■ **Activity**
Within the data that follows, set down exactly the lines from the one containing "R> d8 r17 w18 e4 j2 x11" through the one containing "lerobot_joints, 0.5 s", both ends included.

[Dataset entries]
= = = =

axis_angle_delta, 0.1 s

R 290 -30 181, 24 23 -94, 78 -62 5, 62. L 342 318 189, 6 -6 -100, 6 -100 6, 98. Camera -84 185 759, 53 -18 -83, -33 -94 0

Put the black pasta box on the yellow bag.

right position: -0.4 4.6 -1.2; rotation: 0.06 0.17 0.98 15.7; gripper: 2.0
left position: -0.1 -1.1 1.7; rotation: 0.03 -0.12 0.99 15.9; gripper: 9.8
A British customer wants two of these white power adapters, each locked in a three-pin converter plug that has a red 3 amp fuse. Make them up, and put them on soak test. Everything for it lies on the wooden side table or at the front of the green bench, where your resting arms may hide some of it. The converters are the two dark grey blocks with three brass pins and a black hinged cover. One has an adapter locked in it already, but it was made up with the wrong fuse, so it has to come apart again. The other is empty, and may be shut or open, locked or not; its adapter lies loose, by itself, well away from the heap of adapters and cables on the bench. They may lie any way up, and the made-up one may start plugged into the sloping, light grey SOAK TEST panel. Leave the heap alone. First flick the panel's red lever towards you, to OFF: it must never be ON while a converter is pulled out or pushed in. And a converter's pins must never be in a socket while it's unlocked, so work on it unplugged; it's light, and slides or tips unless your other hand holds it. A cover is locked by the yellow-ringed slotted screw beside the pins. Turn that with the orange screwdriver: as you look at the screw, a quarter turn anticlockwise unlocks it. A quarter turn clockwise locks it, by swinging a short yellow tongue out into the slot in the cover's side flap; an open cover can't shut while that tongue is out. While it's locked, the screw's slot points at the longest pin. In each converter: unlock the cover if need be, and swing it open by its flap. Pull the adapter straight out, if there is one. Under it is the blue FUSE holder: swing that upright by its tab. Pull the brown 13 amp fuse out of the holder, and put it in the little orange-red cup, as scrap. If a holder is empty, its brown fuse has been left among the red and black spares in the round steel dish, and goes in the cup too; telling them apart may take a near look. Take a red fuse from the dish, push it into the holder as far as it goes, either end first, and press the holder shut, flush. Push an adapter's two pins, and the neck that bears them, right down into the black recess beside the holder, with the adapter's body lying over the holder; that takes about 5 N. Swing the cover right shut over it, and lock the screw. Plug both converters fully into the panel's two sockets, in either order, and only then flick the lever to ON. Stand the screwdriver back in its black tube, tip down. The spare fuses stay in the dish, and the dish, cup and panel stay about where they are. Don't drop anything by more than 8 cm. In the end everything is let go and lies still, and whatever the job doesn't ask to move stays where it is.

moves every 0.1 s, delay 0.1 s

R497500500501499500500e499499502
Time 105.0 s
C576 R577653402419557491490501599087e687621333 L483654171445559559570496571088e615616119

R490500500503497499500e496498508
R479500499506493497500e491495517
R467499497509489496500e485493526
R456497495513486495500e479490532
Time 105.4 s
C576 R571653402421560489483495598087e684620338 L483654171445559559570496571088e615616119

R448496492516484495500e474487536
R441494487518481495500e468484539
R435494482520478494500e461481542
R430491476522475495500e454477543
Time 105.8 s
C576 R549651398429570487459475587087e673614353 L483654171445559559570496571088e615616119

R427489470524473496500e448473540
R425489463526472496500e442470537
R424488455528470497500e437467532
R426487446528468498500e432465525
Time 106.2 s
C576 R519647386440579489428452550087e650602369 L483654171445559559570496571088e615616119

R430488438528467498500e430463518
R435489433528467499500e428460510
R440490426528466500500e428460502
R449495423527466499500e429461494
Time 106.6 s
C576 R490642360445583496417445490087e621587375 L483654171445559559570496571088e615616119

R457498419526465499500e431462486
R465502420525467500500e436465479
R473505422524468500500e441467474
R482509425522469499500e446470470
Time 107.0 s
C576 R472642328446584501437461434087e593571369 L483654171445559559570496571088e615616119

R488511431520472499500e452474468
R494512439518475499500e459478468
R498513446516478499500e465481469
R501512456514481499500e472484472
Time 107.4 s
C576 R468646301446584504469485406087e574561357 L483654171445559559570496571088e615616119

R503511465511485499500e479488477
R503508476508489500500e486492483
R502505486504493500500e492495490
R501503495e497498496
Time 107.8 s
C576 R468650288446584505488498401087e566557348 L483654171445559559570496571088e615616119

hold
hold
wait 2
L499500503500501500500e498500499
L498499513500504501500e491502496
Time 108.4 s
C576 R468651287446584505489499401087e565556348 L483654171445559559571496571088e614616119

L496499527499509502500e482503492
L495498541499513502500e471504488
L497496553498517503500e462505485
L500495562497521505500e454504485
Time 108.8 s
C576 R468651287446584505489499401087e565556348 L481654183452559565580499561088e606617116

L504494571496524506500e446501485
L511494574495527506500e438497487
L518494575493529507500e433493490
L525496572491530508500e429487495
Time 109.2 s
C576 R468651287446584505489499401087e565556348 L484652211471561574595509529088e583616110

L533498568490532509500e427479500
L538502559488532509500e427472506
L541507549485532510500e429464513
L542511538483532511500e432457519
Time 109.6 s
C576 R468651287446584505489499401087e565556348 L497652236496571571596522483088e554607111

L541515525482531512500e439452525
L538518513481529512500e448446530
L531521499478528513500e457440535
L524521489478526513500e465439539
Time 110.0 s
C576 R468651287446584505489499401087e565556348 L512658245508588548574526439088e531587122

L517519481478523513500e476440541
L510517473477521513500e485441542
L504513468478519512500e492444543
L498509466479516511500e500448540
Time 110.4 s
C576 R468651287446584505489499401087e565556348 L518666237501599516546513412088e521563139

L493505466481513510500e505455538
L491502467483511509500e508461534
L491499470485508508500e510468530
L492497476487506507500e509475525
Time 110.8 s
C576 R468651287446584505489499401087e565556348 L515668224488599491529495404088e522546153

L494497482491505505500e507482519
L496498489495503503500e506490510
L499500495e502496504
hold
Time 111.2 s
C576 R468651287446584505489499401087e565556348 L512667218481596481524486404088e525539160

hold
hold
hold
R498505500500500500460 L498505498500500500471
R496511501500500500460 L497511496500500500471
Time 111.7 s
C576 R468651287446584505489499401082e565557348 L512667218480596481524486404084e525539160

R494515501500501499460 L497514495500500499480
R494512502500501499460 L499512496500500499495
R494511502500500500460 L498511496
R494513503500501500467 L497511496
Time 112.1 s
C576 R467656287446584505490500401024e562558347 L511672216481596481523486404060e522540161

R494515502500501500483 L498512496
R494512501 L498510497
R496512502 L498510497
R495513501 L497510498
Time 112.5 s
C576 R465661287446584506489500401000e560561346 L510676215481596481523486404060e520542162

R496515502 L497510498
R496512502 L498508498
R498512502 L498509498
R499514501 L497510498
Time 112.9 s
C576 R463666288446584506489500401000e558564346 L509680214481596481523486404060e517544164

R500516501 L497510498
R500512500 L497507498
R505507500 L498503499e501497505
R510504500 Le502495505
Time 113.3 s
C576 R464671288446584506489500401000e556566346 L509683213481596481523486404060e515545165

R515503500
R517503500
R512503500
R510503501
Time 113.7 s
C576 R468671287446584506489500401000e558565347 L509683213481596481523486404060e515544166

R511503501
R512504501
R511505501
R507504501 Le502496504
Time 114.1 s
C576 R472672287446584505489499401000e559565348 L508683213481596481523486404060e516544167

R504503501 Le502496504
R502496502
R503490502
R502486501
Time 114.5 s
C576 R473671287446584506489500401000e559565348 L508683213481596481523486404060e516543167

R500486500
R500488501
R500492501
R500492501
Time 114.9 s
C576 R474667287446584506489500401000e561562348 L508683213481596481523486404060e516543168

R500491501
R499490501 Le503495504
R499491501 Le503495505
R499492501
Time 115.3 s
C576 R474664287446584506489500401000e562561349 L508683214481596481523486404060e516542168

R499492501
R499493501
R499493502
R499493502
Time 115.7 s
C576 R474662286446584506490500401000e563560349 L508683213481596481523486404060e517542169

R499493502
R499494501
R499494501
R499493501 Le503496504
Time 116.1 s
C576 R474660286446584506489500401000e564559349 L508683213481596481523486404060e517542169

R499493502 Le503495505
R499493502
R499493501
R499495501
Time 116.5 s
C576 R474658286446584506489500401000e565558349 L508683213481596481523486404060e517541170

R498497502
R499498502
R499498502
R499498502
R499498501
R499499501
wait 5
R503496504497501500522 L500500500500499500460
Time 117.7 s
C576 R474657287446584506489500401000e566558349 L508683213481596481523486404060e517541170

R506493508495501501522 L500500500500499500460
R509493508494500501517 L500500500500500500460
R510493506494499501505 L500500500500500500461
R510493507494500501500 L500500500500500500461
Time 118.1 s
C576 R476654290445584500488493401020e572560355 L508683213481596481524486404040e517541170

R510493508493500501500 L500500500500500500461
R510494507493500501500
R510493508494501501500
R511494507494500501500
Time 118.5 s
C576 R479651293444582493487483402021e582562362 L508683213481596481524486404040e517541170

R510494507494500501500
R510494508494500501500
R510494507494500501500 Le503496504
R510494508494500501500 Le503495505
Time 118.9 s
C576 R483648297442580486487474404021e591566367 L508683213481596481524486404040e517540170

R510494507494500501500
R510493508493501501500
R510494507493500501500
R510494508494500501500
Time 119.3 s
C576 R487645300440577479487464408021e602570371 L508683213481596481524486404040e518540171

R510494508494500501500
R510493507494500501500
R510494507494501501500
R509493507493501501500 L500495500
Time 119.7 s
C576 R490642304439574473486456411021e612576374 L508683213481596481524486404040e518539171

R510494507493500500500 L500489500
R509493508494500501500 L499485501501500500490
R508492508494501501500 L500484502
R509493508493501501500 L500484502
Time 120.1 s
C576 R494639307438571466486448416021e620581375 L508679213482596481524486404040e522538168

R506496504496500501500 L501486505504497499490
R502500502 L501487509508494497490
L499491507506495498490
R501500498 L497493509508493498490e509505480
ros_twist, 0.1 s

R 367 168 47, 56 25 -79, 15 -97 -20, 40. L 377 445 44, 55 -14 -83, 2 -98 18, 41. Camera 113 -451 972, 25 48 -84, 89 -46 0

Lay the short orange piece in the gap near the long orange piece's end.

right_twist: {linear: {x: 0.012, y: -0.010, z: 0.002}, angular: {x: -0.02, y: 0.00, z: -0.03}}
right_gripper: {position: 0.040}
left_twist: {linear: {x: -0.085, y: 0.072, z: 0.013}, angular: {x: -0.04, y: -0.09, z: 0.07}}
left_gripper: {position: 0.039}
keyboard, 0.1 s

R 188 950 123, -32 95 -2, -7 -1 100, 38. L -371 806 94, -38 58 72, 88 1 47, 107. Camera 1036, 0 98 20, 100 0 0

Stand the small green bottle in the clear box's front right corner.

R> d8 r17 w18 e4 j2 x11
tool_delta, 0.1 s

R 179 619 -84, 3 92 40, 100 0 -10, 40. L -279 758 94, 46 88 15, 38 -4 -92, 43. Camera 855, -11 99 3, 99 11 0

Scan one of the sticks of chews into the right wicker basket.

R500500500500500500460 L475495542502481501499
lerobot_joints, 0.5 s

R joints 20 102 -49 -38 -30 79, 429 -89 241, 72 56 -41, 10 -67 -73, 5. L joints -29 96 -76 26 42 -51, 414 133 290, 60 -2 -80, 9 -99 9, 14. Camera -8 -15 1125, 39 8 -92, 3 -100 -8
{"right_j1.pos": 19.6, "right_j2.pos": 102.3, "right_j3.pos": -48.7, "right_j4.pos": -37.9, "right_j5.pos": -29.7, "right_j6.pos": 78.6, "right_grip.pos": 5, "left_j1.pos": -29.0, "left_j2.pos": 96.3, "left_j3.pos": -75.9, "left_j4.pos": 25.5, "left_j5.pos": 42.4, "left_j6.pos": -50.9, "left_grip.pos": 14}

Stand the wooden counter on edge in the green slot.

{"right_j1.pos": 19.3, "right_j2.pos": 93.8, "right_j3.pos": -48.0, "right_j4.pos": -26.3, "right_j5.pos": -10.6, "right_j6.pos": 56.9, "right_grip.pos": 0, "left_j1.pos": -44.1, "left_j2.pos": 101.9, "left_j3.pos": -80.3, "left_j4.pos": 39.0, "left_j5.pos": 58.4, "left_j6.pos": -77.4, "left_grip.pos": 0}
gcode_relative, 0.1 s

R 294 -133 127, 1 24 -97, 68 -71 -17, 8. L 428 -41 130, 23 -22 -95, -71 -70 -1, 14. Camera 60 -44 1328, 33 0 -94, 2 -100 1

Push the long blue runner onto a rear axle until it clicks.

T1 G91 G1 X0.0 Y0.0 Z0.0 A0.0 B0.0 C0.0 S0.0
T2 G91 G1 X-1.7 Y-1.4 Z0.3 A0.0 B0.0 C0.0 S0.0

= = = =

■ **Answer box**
R> d8 r17 w18 e4 j2 x11
tool_delta, 0.1 s

R 179 619 -84, 3 92 40, 100 0 -10, 40. L -279 758 94, 46 88 15, 38 -4 -92, 43. Camera 855, -11 99 3, 99 11 0

Scan one of the sticks of chews into the right wicker basket.

R500500500500500500460 L475495542502481501499
lerobot_joints, 0.5 s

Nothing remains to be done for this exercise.